The death of Jean-Marie Le Pen, former leader of the party once known as the National Front, occurs at a time when the mainstreaming of far-right politics in France seems almost complete.

Le Pen was, for most of his career, considered the devil in French politics. Yet today, his party, headed by his daughter and now called National Rally (Rassemblement National), is at the gates of power.

Le Pen became an MP in France’s national parliament in 1956, when he was just 27. He quickly became the face of the extreme right. After leaving for Algeria to fight against independence and being accused of torture during his military service there, Le Pen returned to French politics in the 1960s.

This was a time of social progress – and therefore a nadir for far-right politics.

In 1972, Le Pen was part of the group that created the National Front – essentially an attempt to unite various small extreme right organisations under one banner.
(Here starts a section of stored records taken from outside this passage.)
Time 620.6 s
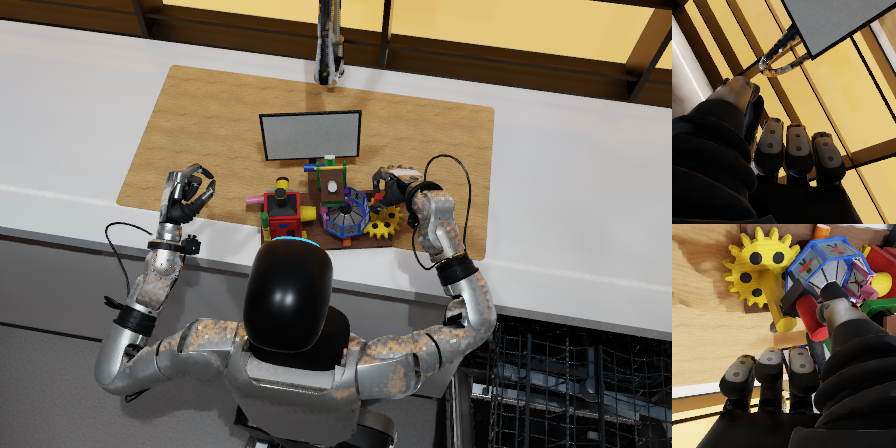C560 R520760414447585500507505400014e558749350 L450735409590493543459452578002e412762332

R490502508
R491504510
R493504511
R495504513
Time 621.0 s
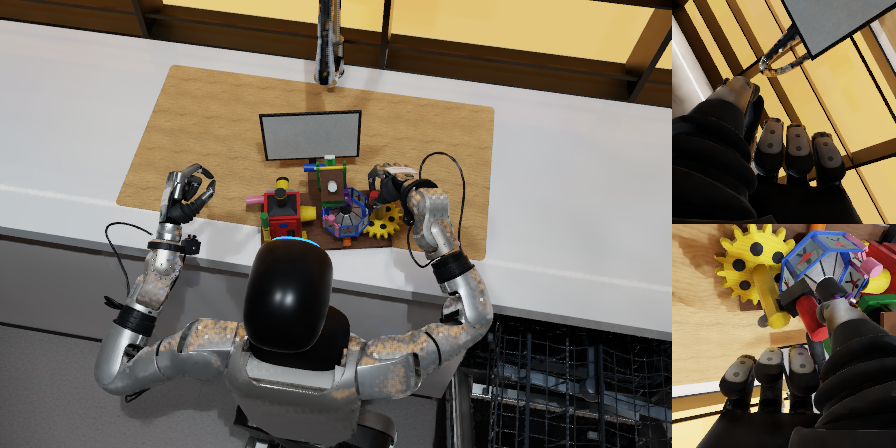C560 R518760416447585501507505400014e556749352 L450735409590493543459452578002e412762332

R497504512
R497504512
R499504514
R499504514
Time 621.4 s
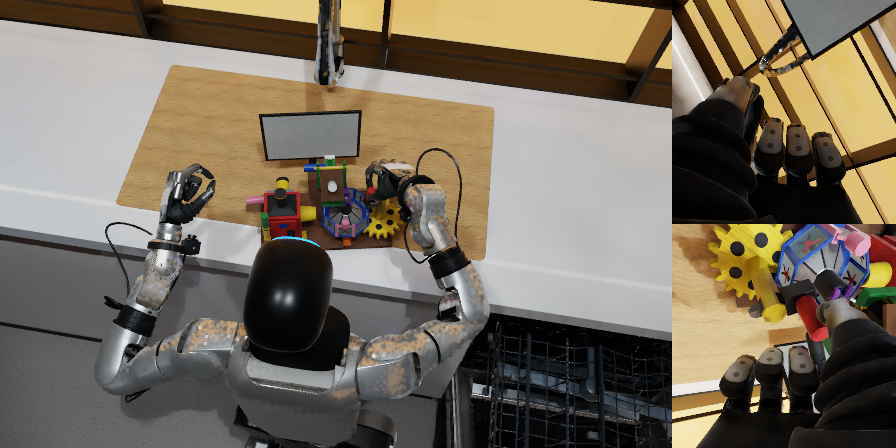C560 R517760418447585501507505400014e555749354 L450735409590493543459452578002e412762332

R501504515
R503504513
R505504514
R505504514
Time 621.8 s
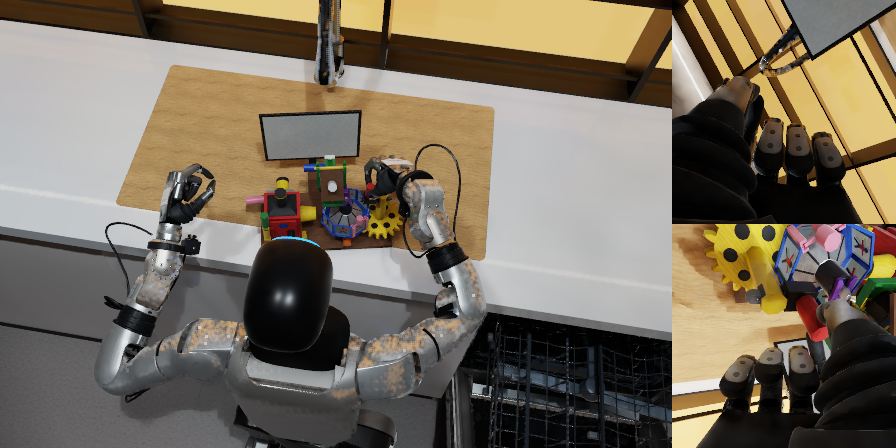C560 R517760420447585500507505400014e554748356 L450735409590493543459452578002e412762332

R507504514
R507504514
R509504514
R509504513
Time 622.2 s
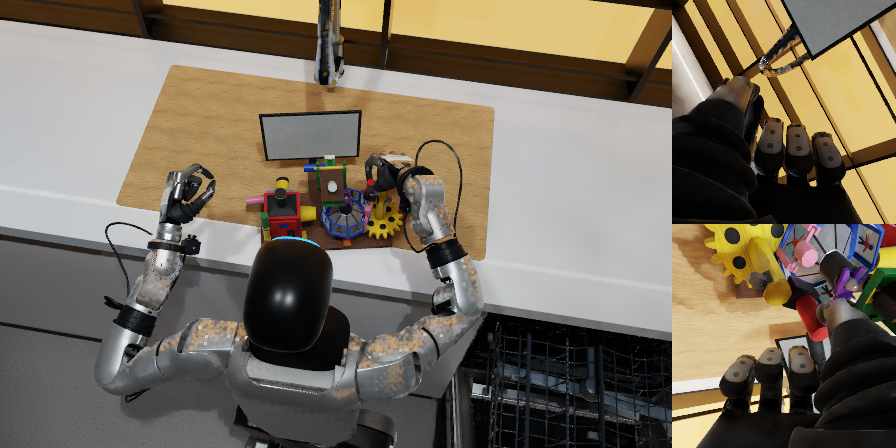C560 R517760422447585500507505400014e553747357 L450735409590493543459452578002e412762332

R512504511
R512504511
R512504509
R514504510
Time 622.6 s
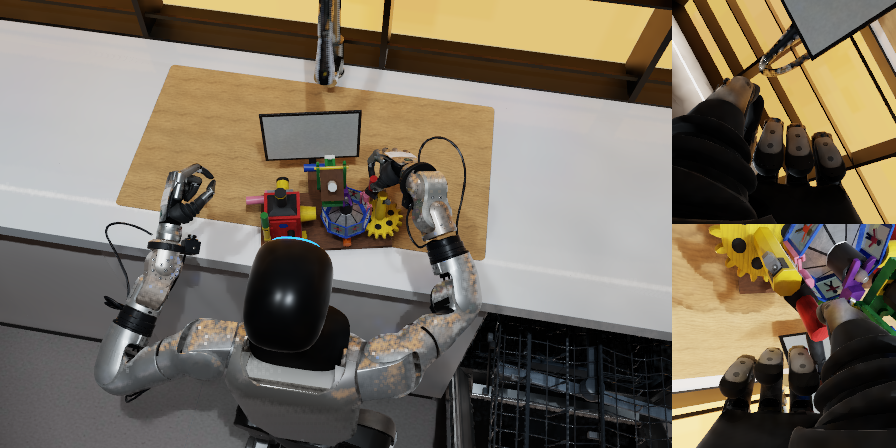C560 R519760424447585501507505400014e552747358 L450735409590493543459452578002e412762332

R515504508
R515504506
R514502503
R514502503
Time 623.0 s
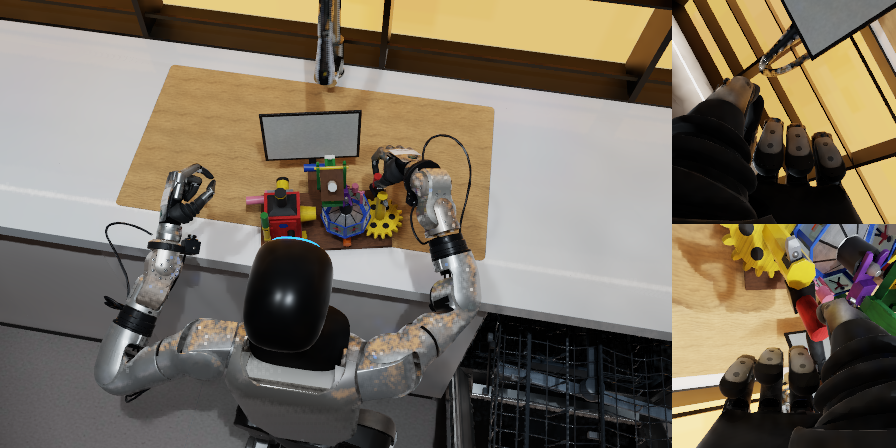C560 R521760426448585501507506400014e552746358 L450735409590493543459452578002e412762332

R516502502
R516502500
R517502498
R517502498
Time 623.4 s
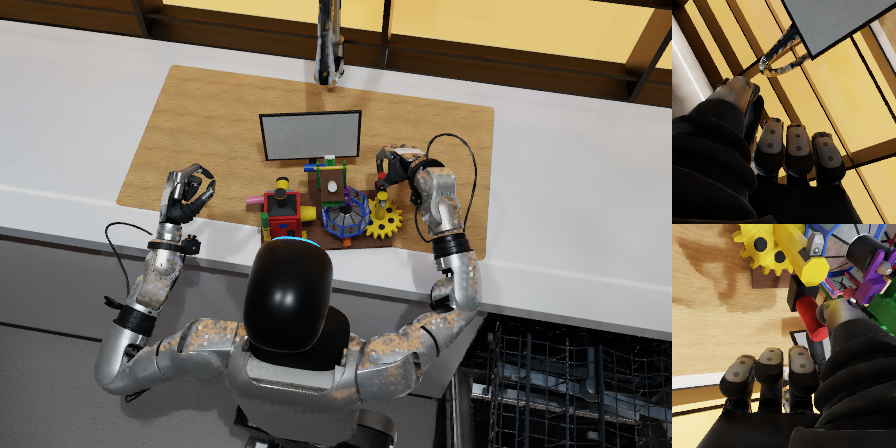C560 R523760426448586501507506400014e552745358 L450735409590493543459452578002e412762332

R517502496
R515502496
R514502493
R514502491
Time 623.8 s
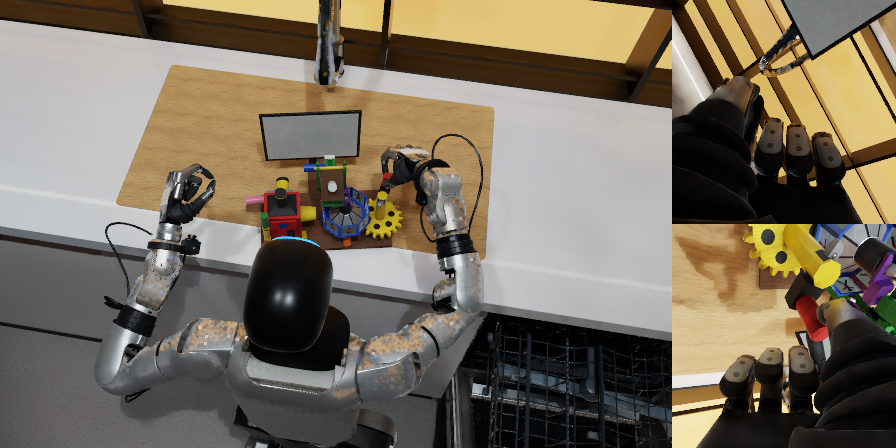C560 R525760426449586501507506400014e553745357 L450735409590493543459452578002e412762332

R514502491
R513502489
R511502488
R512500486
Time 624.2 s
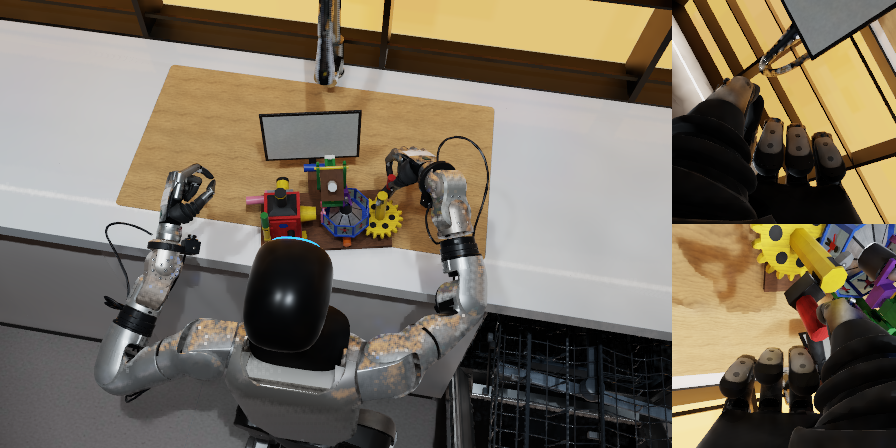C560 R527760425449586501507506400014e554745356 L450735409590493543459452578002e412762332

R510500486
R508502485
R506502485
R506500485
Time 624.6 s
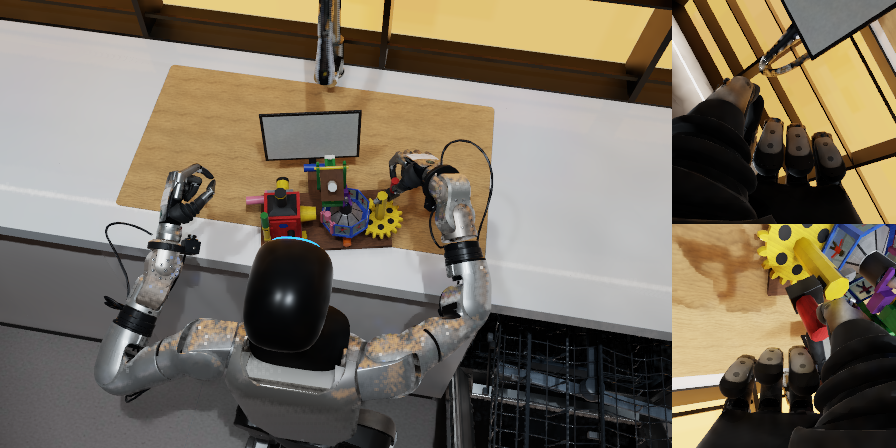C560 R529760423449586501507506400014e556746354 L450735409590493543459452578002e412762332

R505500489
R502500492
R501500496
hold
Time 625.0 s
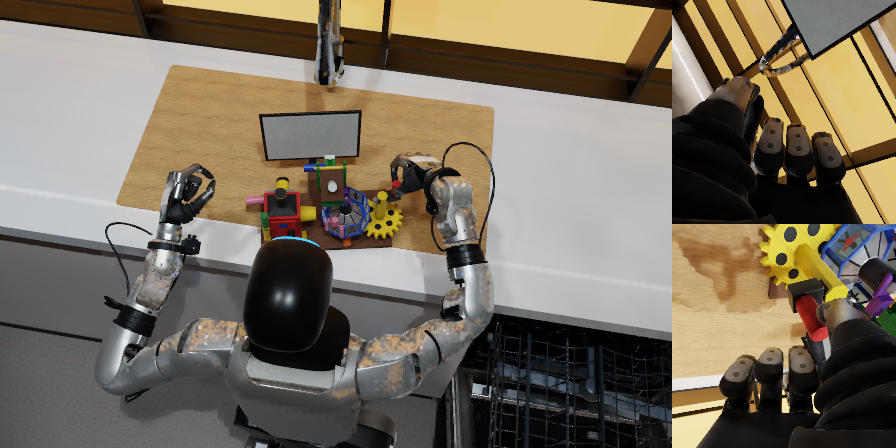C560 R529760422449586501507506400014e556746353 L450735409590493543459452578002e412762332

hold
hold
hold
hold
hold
He became the party’s first president as he was considered the least extreme of the contenders.

This was despite his having been found guilty of war crime apologia in 1971 for republishing a vinyl record of Nazi songs. Le Pen also routinely demonstrated a nostalgic attachment to the Nazi-collaborating Vichy regime of second-world-war France.

Racism was always at the core of Le Pen’s politics. However, as his party sought mainstream acceptance, the core became thinly concealed under veneers of anti-immigration concerns, patriotic pride or even pretence of defending women and France’s system of laïcité (secularism) against Islam.

The........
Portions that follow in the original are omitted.